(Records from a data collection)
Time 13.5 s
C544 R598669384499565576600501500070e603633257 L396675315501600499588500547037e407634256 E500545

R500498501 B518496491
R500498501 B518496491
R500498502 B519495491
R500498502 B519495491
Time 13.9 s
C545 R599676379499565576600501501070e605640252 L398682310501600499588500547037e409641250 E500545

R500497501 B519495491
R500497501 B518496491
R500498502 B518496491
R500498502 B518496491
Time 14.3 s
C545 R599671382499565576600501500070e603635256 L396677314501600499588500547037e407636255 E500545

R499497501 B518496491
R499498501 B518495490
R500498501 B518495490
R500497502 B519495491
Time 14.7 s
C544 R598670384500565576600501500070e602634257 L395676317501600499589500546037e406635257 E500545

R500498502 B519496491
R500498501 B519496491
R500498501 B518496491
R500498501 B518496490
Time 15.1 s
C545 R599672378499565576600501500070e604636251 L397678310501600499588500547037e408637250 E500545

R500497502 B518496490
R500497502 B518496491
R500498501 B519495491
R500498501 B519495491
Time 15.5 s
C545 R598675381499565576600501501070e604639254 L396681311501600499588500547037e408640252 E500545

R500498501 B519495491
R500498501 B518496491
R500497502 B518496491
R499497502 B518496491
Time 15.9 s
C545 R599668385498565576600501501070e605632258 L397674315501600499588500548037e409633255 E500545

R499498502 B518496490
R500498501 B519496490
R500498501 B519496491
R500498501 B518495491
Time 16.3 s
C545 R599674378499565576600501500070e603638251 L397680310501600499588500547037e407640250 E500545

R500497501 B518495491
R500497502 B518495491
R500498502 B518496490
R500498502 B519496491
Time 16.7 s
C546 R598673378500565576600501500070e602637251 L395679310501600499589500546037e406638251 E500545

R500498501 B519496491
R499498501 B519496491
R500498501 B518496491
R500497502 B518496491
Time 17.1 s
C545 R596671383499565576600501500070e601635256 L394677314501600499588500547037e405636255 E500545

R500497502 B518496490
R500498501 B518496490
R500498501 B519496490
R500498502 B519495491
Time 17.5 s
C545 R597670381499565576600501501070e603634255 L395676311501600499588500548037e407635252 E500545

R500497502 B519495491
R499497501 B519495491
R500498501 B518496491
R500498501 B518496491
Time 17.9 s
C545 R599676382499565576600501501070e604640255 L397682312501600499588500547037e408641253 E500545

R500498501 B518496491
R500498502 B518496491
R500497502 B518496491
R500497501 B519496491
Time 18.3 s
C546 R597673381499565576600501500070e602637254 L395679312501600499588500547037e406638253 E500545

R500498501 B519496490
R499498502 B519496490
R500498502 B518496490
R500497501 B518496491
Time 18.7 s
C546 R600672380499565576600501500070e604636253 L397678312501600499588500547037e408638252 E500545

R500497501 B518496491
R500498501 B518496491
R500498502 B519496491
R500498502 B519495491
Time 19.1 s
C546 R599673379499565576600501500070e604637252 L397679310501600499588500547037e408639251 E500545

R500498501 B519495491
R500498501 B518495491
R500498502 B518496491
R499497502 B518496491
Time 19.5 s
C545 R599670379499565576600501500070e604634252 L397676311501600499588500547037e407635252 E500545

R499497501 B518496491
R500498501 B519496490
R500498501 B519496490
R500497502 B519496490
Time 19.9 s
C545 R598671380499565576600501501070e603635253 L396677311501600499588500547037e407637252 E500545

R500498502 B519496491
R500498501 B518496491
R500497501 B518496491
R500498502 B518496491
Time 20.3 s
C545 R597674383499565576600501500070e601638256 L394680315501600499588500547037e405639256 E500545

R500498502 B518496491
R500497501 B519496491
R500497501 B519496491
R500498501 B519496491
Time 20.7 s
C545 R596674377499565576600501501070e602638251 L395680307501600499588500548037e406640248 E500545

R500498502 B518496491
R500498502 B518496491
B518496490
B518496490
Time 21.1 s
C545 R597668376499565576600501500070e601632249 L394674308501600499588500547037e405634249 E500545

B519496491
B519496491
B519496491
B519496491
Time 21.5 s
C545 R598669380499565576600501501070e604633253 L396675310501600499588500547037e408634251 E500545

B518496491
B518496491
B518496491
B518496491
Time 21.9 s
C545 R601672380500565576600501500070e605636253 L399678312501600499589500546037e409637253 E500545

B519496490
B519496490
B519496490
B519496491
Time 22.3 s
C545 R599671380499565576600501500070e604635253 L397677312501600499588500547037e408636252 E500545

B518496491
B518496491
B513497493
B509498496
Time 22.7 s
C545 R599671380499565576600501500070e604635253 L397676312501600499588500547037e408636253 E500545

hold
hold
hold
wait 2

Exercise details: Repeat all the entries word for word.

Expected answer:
Time 13.5 s
C544 R598669384499565576600501500070e603633257 L396675315501600499588500547037e407634256 E500545

R500498501 B518496491
R500498501 B518496491
R500498502 B519495491
R500498502 B519495491
Time 13.9 s
C545 R599676379499565576600501501070e605640252 L398682310501600499588500547037e409641250 E500545

R500497501 B519495491
R500497501 B518496491
R500498502 B518496491
R500498502 B518496491
Time 14.3 s
C545 R599671382499565576600501500070e603635256 L396677314501600499588500547037e407636255 E500545

R499497501 B518496491
R499498501 B518495490
R500498501 B518495490
R500497502 B519495491
Time 14.7 s
C544 R598670384500565576600501500070e602634257 L395676317501600499589500546037e406635257 E500545

R500498502 B519496491
R500498501 B519496491
R500498501 B518496491
R500498501 B518496490
Time 15.1 s
C545 R599672378499565576600501500070e604636251 L397678310501600499588500547037e408637250 E500545

R500497502 B518496490
R500497502 B518496491
R500498501 B519495491
R500498501 B519495491
Time 15.5 s
C545 R598675381499565576600501501070e604639254 L396681311501600499588500547037e408640252 E500545

R500498501 B519495491
R500498501 B518496491
R500497502 B518496491
R499497502 B518496491
Time 15.9 s
C545 R599668385498565576600501501070e605632258 L397674315501600499588500548037e409633255 E500545

R499498502 B518496490
R500498501 B519496490
R500498501 B519496491
R500498501 B518495491
Time 16.3 s
C545 R599674378499565576600501500070e603638251 L397680310501600499588500547037e407640250 E500545

R500497501 B518495491
R500497502 B518495491
R500498502 B518496490
R500498502 B519496491
Time 16.7 s
C546 R598673378500565576600501500070e602637251 L395679310501600499589500546037e406638251 E500545

R500498501 B519496491
R499498501 B519496491
R500498501 B518496491
R500497502 B518496491
Time 17.1 s
C545 R596671383499565576600501500070e601635256 L394677314501600499588500547037e405636255 E500545

R500497502 B518496490
R500498501 B518496490
R500498501 B519496490
R500498502 B519495491
Time 17.5 s
C545 R597670381499565576600501501070e603634255 L395676311501600499588500548037e407635252 E500545

R500497502 B519495491
R499497501 B519495491
R500498501 B518496491
R500498501 B518496491
Time 17.9 s
C545 R599676382499565576600501501070e604640255 L397682312501600499588500547037e408641253 E500545

R500498501 B518496491
R500498502 B518496491
R500497502 B518496491
R500497501 B519496491
Time 18.3 s
C546 R597673381499565576600501500070e602637254 L395679312501600499588500547037e406638253 E500545

R500498501 B519496490
R499498502 B519496490
R500498502 B518496490
R500497501 B518496491
Time 18.7 s
C546 R600672380499565576600501500070e604636253 L397678312501600499588500547037e408638252 E500545

R500497501 B518496491
R500498501 B518496491
R500498502 B519496491
R500498502 B519495491
Time 19.1 s
C546 R599673379499565576600501500070e604637252 L397679310501600499588500547037e408639251 E500545

R500498501 B519495491
R500498501 B518495491
R500498502 B518496491
R499497502 B518496491
Time 19.5 s
C545 R599670379499565576600501500070e604634252 L397676311501600499588500547037e407635252 E500545

R499497501 B518496491
R500498501 B519496490
R500498501 B519496490
R500497502 B519496490
Time 19.9 s
C545 R598671380499565576600501501070e603635253 L396677311501600499588500547037e407637252 E500545

R500498502 B519496491
R500498501 B518496491
R500497501 B518496491
R500498502 B518496491
Time 20.3 s
C545 R597674383499565576600501500070e601638256 L394680315501600499588500547037e405639256 E500545

R500498502 B518496491
R500497501 B519496491
R500497501 B519496491
R500498501 B519496491
Time 20.7 s
C545 R596674377499565576600501501070e602638251 L395680307501600499588500548037e406640248 E500545

R500498502 B518496491
R500498502 B518496491
B518496490
B518496490
Time 21.1 s
C545 R597668376499565576600501500070e601632249 L394674308501600499588500547037e405634249 E500545

B519496491
B519496491
B519496491
B519496491
Time 21.5 s
C545 R598669380499565576600501501070e604633253 L396675310501600499588500547037e408634251 E500545

B518496491
B518496491
B518496491
B518496491
Time 21.9 s
C545 R601672380500565576600501500070e605636253 L399678312501600499589500546037e409637253 E500545

B519496490
B519496490
B519496490
B519496491
Time 22.3 s
C545 R599671380499565576600501500070e604635253 L397677312501600499588500547037e408636252 E500545

B518496491
B518496491
B513497493
B509498496
Time 22.7 s
C545 R599671380499565576600501500070e604635253 L397676312501600499588500547037e408636253 E500545

hold
hold
hold
wait 2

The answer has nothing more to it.